While recent LLM-based terminal agents have demonstrated promising capabilities, the scarcity of high-quality, executable training data remains a critical bottleneck. Existing synthesis pipelines typically scale by retrofitting surface-level artifacts into tasks, frequently yielding ambiguous instructions, shallow execution paths, and brittle tests that provide weak learning signals. To overcome this, we introduce CLI-Universe, a principled synthesis engine that constructs terminal-agent tasks. CLI-Universe generates candidate tasks by sampling combinations across a multi-dimensional capability taxonomy (domain, skill type, capability, and engineering pillar), then grounds each candidate through evidence-guided deep research over real-world technical materials. To ensure rigorous supervision, validated blueprints are instantiated into Dockerized environments and subjected to a multi-stage executable verification pipeline featuring rubric-gated test construction, hint-conditional filtering, and strict fail-to-pass checking.

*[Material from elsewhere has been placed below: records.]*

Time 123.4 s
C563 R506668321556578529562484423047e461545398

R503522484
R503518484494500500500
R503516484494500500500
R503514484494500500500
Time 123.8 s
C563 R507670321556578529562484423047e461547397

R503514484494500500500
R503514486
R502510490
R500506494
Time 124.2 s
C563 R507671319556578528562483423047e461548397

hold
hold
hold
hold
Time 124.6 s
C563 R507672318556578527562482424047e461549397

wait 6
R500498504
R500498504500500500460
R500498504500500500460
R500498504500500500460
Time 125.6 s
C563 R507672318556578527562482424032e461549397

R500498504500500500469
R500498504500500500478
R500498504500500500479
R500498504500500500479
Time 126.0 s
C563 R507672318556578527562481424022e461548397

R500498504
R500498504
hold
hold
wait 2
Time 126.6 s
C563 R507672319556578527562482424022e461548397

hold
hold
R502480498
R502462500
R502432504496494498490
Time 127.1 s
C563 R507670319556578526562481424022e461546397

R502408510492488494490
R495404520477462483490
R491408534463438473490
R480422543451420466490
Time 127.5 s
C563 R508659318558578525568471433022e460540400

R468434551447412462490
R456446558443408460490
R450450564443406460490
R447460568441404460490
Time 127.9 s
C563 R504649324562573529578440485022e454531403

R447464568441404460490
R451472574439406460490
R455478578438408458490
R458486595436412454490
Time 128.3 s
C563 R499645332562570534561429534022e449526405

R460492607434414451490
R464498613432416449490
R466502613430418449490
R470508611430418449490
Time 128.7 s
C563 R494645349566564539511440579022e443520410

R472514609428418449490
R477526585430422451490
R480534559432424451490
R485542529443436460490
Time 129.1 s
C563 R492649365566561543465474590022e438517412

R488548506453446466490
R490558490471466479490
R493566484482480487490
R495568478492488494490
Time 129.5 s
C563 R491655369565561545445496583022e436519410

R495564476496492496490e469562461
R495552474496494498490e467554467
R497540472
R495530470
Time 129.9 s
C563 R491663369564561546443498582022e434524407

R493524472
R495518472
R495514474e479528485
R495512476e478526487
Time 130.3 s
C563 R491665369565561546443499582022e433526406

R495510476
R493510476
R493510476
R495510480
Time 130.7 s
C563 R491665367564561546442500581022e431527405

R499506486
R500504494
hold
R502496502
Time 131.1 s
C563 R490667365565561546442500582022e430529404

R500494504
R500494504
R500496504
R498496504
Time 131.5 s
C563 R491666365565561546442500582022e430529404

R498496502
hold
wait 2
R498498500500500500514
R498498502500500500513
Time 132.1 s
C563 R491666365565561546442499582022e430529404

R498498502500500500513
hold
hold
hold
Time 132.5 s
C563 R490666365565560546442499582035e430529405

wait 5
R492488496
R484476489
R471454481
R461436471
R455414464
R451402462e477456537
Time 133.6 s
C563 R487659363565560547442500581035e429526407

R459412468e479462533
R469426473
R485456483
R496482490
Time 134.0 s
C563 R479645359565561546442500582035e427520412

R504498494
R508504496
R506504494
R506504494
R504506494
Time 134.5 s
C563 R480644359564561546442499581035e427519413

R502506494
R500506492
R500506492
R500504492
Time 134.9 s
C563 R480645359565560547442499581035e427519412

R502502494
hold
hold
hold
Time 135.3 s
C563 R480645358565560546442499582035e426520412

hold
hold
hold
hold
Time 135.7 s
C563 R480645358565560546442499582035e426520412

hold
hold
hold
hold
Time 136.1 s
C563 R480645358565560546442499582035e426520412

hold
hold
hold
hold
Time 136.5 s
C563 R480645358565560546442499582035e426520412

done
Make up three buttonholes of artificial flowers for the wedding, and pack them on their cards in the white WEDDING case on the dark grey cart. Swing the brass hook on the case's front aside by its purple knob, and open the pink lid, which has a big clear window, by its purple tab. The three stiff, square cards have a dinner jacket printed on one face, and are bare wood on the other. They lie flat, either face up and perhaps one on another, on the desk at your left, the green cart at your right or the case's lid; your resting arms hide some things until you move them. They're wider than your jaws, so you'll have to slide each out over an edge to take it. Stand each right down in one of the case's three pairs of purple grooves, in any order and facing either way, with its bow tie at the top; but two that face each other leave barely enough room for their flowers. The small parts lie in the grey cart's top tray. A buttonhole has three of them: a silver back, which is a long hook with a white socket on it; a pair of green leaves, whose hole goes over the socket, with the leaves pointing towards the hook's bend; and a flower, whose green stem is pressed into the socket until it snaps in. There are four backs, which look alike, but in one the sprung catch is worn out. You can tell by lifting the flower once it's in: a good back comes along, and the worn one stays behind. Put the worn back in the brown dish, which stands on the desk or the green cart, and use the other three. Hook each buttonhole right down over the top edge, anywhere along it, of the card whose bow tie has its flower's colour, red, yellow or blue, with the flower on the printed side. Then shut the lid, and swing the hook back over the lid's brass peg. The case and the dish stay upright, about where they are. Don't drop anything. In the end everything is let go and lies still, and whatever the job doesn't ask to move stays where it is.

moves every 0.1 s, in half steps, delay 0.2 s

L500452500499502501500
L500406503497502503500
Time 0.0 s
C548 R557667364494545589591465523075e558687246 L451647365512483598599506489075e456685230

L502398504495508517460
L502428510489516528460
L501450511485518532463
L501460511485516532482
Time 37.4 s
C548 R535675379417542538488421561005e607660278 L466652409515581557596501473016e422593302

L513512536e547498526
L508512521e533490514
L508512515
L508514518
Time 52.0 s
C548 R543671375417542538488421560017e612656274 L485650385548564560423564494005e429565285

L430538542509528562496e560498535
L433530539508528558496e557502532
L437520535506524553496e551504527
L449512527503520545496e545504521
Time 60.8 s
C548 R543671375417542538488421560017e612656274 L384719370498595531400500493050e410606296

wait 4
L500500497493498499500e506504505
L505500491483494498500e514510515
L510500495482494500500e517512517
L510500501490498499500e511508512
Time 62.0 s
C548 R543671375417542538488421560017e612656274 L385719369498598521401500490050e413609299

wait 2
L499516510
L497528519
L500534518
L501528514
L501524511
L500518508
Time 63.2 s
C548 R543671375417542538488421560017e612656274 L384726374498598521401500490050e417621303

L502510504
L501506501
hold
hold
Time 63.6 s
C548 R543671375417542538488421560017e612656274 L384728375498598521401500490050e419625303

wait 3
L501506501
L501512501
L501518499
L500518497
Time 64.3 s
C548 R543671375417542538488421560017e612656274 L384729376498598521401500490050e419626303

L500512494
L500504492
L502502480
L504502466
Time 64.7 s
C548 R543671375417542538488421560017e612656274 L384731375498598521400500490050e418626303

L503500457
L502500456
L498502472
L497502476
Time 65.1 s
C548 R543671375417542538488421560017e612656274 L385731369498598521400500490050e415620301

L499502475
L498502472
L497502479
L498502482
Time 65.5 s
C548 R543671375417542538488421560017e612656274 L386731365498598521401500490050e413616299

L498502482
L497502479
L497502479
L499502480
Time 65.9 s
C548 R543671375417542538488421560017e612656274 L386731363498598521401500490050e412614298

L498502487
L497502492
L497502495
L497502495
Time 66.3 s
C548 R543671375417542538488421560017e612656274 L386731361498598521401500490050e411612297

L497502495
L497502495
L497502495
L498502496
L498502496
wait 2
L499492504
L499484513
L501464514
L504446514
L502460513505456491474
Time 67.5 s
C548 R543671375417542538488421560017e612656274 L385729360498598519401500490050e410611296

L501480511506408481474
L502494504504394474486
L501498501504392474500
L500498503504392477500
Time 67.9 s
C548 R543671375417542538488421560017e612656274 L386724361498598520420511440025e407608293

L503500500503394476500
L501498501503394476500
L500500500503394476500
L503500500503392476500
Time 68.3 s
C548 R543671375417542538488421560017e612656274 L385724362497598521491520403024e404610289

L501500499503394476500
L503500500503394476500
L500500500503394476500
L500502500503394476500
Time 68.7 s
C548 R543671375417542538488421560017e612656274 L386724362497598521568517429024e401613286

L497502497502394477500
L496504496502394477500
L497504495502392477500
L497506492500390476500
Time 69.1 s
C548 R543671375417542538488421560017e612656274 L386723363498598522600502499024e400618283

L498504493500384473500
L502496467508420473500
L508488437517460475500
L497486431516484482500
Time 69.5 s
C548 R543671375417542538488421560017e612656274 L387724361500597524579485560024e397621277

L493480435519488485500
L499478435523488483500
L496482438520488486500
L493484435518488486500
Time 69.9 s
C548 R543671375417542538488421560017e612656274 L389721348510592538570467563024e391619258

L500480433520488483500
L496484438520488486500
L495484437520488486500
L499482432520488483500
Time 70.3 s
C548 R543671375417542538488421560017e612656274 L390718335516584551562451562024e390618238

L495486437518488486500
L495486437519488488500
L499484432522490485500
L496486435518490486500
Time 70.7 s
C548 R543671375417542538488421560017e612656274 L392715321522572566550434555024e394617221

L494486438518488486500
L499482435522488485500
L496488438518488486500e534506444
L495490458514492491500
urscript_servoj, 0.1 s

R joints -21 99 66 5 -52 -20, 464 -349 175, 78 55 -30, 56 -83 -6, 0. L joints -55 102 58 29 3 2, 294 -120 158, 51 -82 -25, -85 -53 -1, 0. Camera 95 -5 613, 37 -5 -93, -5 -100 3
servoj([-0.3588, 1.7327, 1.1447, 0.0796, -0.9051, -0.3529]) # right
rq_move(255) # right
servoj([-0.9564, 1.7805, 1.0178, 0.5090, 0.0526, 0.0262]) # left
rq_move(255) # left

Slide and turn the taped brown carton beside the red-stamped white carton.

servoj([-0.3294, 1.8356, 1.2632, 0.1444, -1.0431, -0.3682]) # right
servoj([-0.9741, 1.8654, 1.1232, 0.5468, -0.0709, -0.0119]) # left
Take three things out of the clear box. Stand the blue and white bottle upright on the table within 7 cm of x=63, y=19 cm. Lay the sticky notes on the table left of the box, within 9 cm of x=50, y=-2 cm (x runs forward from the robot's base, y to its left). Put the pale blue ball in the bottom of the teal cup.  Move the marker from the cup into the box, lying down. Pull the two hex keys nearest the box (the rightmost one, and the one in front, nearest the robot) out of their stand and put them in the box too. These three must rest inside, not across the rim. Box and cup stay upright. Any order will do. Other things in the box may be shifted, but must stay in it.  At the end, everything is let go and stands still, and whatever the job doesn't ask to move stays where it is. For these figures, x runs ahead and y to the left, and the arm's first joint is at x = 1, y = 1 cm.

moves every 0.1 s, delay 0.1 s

Across the full pipeline, from candidate generation to verification, approximately two-thirds of candidates are discarded, retaining only those that are genuine, verifiable, and non-trivially challenging. To validate our framework, we instantiate a highly distilled dataset of 6,000 trajectories called CLI-Universe-6K. Remarkably, fine-tuning Qwen3-32B on CLI-Universe-6K achieves 33.4% on Terminal-Bench 2.0. This sets a new state-of-the-art for models trained on open-source data at or below 32B parameters, and outperforms several models an order of magnitude larger, demonstrating the profound data efficiency of structured, high-fidelity synthesis.